Hamlet llega a una corte que ya no ríe. Sin oídos para voces discordantes, nadie se encuentra en disposición de discutir el relato forjado desde el poder establecido para retorcer la realidad. Y es esa ausencia del humor la que delata las realidades artificiosas. Sirva de ejemplo más actual, aquella mítica fotografía de un Kim Jong Un sonriente en medio de una familia de rostros atemorizados. Aunque no haya bufones, la realidad siempre acaba oliendo.
Alrededor de quien ostenta el poder, se forja un conformismo social por supervivencia, por reconocimiento o por aceptación que a modo de eco repite la voz del gobernante hasta atraparlo enamorado de su propio reflejo como Narciso en el lago. De igual forma que al emperador romano, para evitar que se endiosara, le murmuraban al oído de forma persistente las palabras memento mori (recuerda que has de morir), el humor inteligente del bufón resultaba imprescindible para evitar la deriva narcisista.
Aunque pasen los siglos, sigue vigente la necesidad del ejercicio del humor inteligente para asegurar que el poder no se enquiste ni se fanatice. Es un buen ejercicio cuidar a quienes con humor nos llevan la contraria porque nos ayudan a profundizar y evolucionar, creamos que tengan o no razón. Por otra parte, el posicionamiento frente al humor inteligente que les reta es un indicador de salud de cualquier grupo, partido político o movimiento social. Bajo este prisma, por ejemplo, es fácil descubrir que la revolución de las sonrisas de Puigdemont no pasa de ser una mueca vacía y rancia; que la volatilidad de los cargos en la Casablanca y el narcisismo de Trump muestran algo seriamente enfermizo; y que la partitocracia instalada en nuestra política regional y nacional acaba creando discursos estancos con los que justificarse al margen de la realidad de la ciudadanía.
En la era de las redes sociales, por fuerza, todo esto ha sufrido un cambio. El conformismo social de la corte se ha extendido todavía más, virtualizándose y generando relatos para dar sustento y followers a posverdades forjadas. Por otra parte, el ejercicio contestatario de los bufones se ha trivializado. No son pocos los que confunden hacer humor inteligente frente a lo establecido con hacerse notorios mediante lo irreverente. Estos suelen disfrazarse de bufón, dar saltos burlones con gestos zafios o procaces aupados con “me gustas” y se olvidan de que el disfraz es sólo un medio.
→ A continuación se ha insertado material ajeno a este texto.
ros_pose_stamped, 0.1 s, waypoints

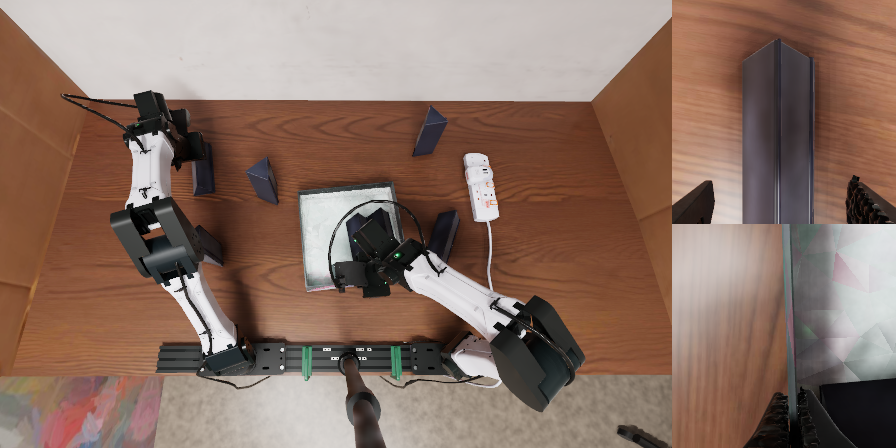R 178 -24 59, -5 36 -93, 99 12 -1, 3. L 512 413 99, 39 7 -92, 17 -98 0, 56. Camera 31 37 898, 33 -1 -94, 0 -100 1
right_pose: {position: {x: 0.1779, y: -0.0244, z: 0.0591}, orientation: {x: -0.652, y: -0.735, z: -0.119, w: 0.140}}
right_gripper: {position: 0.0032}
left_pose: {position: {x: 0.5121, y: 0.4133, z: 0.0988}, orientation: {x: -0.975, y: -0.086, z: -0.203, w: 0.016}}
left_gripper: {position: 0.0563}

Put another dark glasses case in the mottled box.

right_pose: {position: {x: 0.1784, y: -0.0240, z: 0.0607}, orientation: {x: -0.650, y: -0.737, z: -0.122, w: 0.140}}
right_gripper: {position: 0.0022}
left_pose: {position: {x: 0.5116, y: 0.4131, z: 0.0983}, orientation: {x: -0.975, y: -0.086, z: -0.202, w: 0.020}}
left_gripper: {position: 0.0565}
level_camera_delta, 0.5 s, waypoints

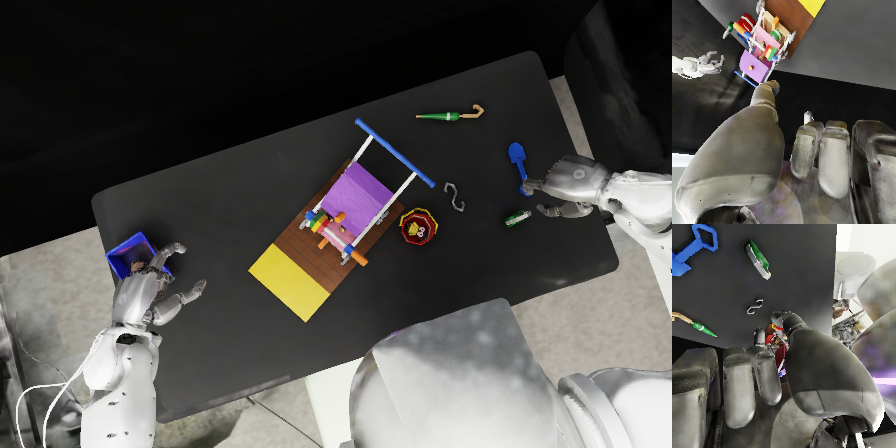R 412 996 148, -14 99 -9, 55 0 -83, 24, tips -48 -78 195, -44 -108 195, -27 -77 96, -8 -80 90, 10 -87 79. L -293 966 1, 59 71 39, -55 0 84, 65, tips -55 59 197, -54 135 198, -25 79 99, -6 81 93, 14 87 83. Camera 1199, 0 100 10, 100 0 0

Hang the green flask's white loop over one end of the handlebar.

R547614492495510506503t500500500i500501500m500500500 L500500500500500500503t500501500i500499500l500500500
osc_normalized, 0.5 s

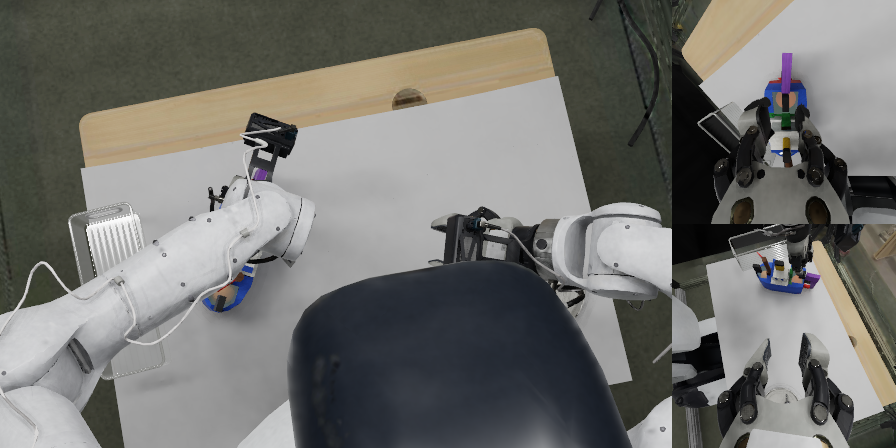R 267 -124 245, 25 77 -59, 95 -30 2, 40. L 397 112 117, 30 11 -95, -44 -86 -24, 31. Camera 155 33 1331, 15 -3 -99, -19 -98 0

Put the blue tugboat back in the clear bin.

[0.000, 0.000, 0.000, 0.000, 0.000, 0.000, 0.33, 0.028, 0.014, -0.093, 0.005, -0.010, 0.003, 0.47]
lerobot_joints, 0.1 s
Descuidan la auténtica función inteligente.
Por eso, en una sociedad virtualizada que frente al poder se polariza entre followers de lo políticamente correcto e irreverentes disfrazados de bufones, las viñetas de ilustradores gráficos como Puebla, Forges, Gallego y Rey y tantos otros ejercen el papel de los olvidados y auténticos bufones. Son ventanas en la prensa que renuevan el aire estancado frente a lo establecido. Desde el humor inteligente nos remueven y nos hace cuestionar los relatos de la realidad. Sus lápices, como bisturíes, diseccionan nuestras conciencias para retarnos a pensar más, diferente o simplemente mejor. Nos regalan espacios donde guarecernos de la parálisis del conformismo social frente al poder, de lo políticamente correcto y de la zafiedad de quienes confunden inteligencia con irreverencia.
Y es que el humor es algo muy serio. Nos permite transcender, tomar distancia sin evadir nuestro compromiso con la realidad y parodiarnos inteligentemente para poder progresar. Mientras no entendamos esto, inevitablemente nos veremos abocados a una sociedad carente de humor, colmada de posverdades y oliendo a podrido como aquella Dinamarca de Hamlet.
Publicado en La Verdad el 19 de diciembre de 2018.